We need the night just as much as the day. If the sun never set, life would burn out. All new life begins in darkness—whether that’s the seed in the soil or the baby in the mother’s womb. Growth and new life comes from shadow.
It’s also no accident that in many traditions, darkness is associated with the feminine, and light with the masculine. And for thousands of years, we’ve lived in a patriarchal world where the masculine is favored at the expense of the feminine.
Is it any wonder we have judgment toward our shadow selves?
But the truth is: the light and the shadow are both sacred. One is not better than the other. They are complementary halves of a whole.

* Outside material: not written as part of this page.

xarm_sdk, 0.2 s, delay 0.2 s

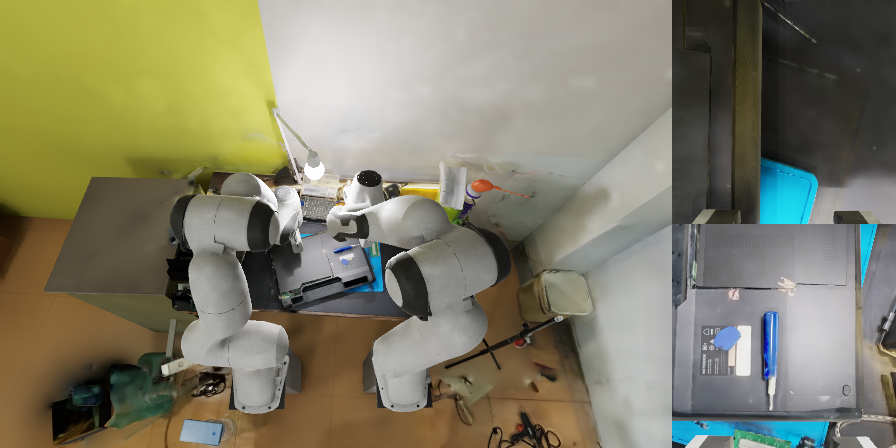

I used to imagine wholeness as a perfect circle filled with light. I thought the goal was to one day become “all light”—pure, holy, and free from shadow.
But now I see wholeness as the image of yin and yang: light and shadow, in balance, each holding a dot of the other. This feels more honest. More human. More divine. It is the marriage of the masculine and feminine within us, and a beautiful representation of how unconditional love that unites instead of divides.
WHEN ACCEPTANCE FEELS SCARY
Shadow work is really just love work. Unconditional love.
It’s not about reform. It’s not about fixing yourself. It’s not about self-improvement, judgment, or shame. It’s about welcoming every part of you to the table.
But in the beginning, this can feel incredibly scary.
Why?
Because many of us have spent our entire lives trying to control or correct ourselves through judgment. We believe it’s our disapproval that keeps us “in line.” If we stop judging, won’t everything spiral out of control?
We fear that if we start accepting the parts of ourselves we’ve exiled, it will be a slippery slope into indulgence and chaos. We may fear loving ourselves might mean condoning bad behavior or that we’ll lose our moral compass.
But this fear isn’t truth. It’s conditioning.
THE SPIRITUAL JOURNEY
We begin our lives in duality, which is the lens of the black and white world. We learn right and wrong. Good and bad. This is a necessary part of development—it gives us structure and safety.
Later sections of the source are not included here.